7 Tips for Battling Pregnancy Fatigue - Baby Chick

7 Tips for Battling Pregnancy Fatigue

Feeling a lot more tired lately now that you're expecting? Here are some tips and tricks to help you when battling pregnancy fatigue.

Published March 4, 2016

Have you found yourself hitting the snooze button on your alarm clock over and over in the morning? Do you pray for bedtime on the daily, like your life depends on it? Have you suddenly found yourself desperate for a catnap, multiple times a day? Congrats! You are experiencing the “wonderful” phenomena known as pregnancy fatigue. The good news is that in about nine months (or less) you will be holding a beautiful, heathy baby in your arms. The bad news is you might not get a good night’s sleep again for another 18 years. But hey, what’s a little sleep compared to the joy of parenting?
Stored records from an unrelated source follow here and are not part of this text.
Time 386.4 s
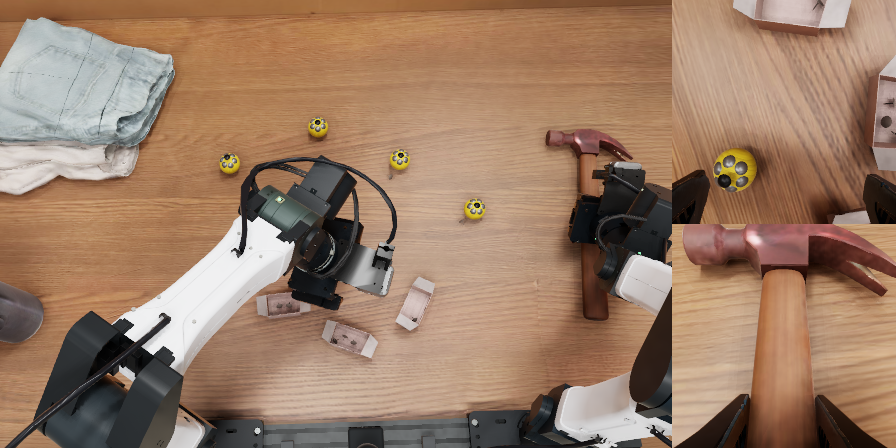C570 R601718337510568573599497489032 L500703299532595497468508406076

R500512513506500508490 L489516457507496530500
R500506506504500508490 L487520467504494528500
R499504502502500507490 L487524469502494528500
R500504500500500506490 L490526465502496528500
What causes pregnancy fatigue?

During the first trimester, an enormous amount of energy goes into building a life support system for your baby (the placenta), which may be why you feel extra exhausted around week nine. Your body’s metabolism has significantly increased, and your blood sugar and pressure tend to be lower. Most (but not all) pregnant women tend to experience a renewed sense of energy in the second trimester — but I guess it depends on how many other children you are chasing around. Can I get an amen?! But beware: fatigue can return with a vengeance in the final trimester (for a myriad of reasons including difficulty sleeping). So what’s a girl to do?
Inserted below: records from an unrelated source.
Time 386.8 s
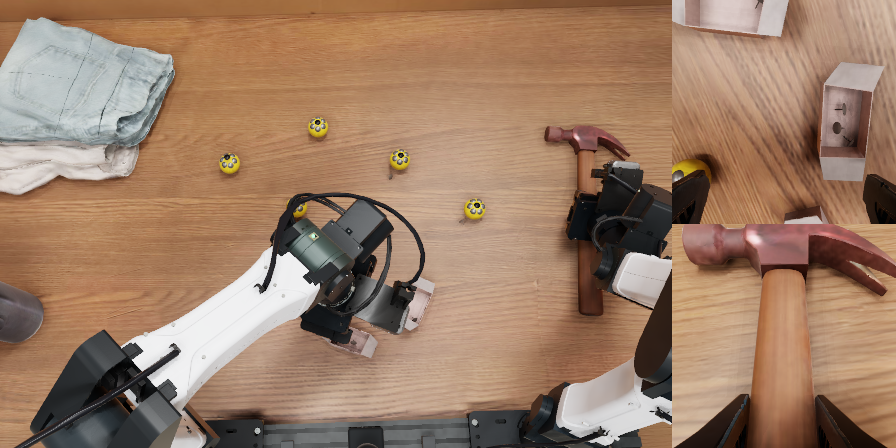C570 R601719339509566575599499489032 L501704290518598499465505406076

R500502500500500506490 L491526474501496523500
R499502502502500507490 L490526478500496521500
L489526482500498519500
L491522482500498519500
How do I combat pregnancy fatigue?

1. Take cues from your body.

You may be super woman (girlfriend, we know you are), but even super heroes need to rest sometimes. You are growing another human being. This is a full-time job. The dishes and the laundry can wait; relax when your body says to relax. The housework isn’t going anywhere, we promise.

2. Eat well and eat often.

The professionals recommend a diet high in a variety of organic fruits and vegetables, as well as staying away from processed foods — as much as possible. So put down that hot dog, and blend up a green smoothie! (This is actually one of my favorite ways to reach my desired daily intake of greens, whether expecting or not.) Small, healthy snacks (like nuts and yogurt) can give you a great energy boost, and an occasional cupcake never hurt anybody! 😉

3. Ask for help!

You do not have to suffer in silence. Don’t be afraid to ask your partner or a good girlfriend for some help (with kiddos or errands or whatever) as needed. Let’s face it, pregnancy is beyond exhausting. Don’t be a martyr, but don’t overdo it. And never forget to return the favor!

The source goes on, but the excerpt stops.